May 11, 2021

The collective imagination keeps the community footprint alive 500 years later



Simancas (Valladolid), Apr 20 (EFE) .- The passage of time has nurtured a collective illusion until crystallizing as a “banner of a community” an episode that occurred five hundred years ago, that of the War of the Communities of Castile “(1520- 1522), alive in historical theses and still fresh in the political debate and social sphere.

Five centuries later, historians have still not agreed on whether it was a revolution -the first of the Modern Age-, a minor rebellion located in a kingdom of the Hispanic monarchy, an uprising of reduced scope or a revolt where several estates: from the people and the clergy to the nobility.

The community movement, as the director of the Simancas Archive, Julia Teresa Rodríguez, prefers to call it, “essentially came from a dynastic conflict, at least in its origin and not very different from previous ones,” explained this Tuesday in an interview with the Agency. Eph.

“But immediately it acquires a polyhedral character, with many edges that give it greater complexity because very different social groups intervene with conflicts even among themselves because they were not very homogeneous: sectors of the nobility, the common (people) and the clergy”, has added.
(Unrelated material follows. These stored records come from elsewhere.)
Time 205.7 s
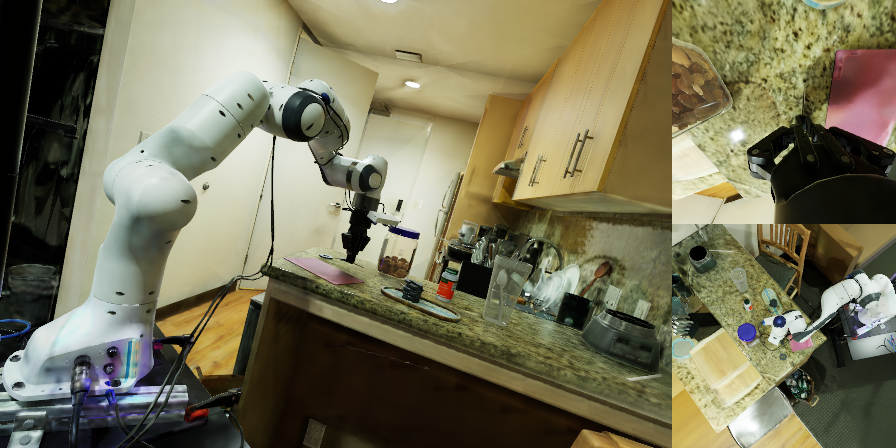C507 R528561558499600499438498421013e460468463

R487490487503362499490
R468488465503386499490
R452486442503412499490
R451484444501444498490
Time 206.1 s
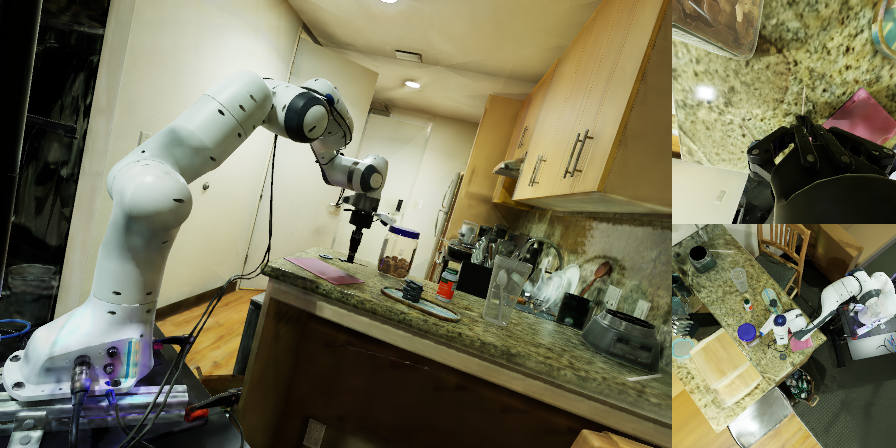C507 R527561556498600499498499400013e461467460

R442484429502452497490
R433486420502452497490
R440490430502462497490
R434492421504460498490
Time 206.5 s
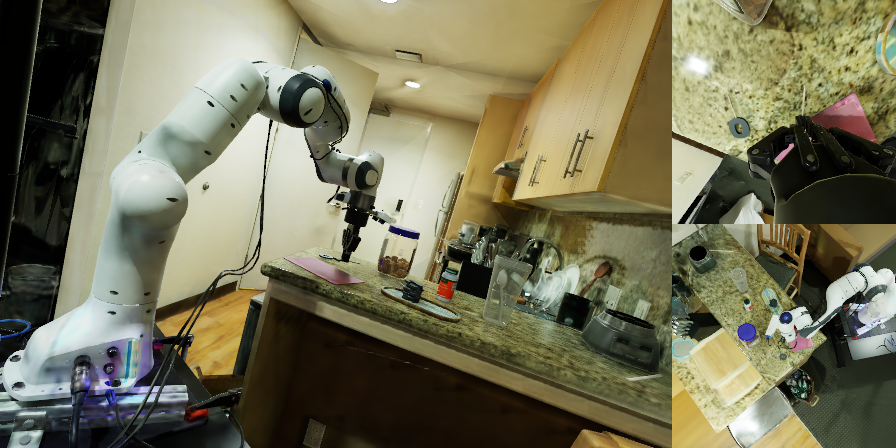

It all began with the death of Isabel la Católica (1504) and the search for a successor in the Crown of Castile who, given the inability of her daughter Juana to carry it out continuously, was her father, Fernando II of Aragón (El Católico ) who assumed a regency until his death, in 1516.

That year Felipe I, Juana’s husband, died, all of which precipitated the declaration of his son Carlos as the legitimate heir, his arrival in Spain in 1517 and the beginning of a hostile movement towards him that he took, in 1519, with the request of money in the Cortes summoned for this purpose to crown himself emperor of the Holy Roman Empire as successor to his grandfather Maximilian.

“The substrate is that of a latent dynastic conflict since the death of Isabel la Católica, which erupts with the figure of Carlos V and which, with the passage of time, has nurtured a collective imagination until it became the banner of a community”, has argued Rodríguez, assigned to the Simancas Archive since 1986, the last seven years as director.

From a dynastic conflict, the communal uprising “became a rattle of social movements, very diverse, where economic and social issues surfaced” that have given rise to multiple analyzes, the director added while browsing and showing some essential documents for the knowledge of this moment in the history of Spain, which is now 500 years old.

“The problem with the interpretation of the Communities is that it has been involved in a mythical nebula that was created and fostered in the 19th century, when the liberal party made the conflict a banner and emblem of freedoms against tyranny,” he continued. She is a specialist in Medieval History.

The community members, and especially the three main captains (Juan de Padilla, Juan Bravo and Francisco Maldonado), are seen “as martyrs and heroes of freedom”, which has had “a direct influence on the documentation of the Archive of Simancas on the community movement “, he pointed out.

Due to “pressure from some academics”, during the 19th century the documents relating to the War of the Communities became part of the Royal Patronage Collection, created in the 16th century by Felipe II and his archivist Diego de Ayala with the files accrediting the rights of the king.

From that moment on, “it was the object of a systematic copy. It is a very clear case of abusive use of history,” said Julia Teresa Rodrigo, who reads written Spanish from the 16th century with its rubrics, arabesques and ink labyrinths. , like someone leafing through the daily newspaper while finishing a cup of coffee.

“We had to wait for the second half of the 19th century for the community movement to be the object of a more critical and rigorous study, with José Antonio Maravall and Joseph Pérez, who is the author of the most complete study,” by reconciling the positions of those who wrote it. they saw it as an anti-seignorial movement and others as urban in character.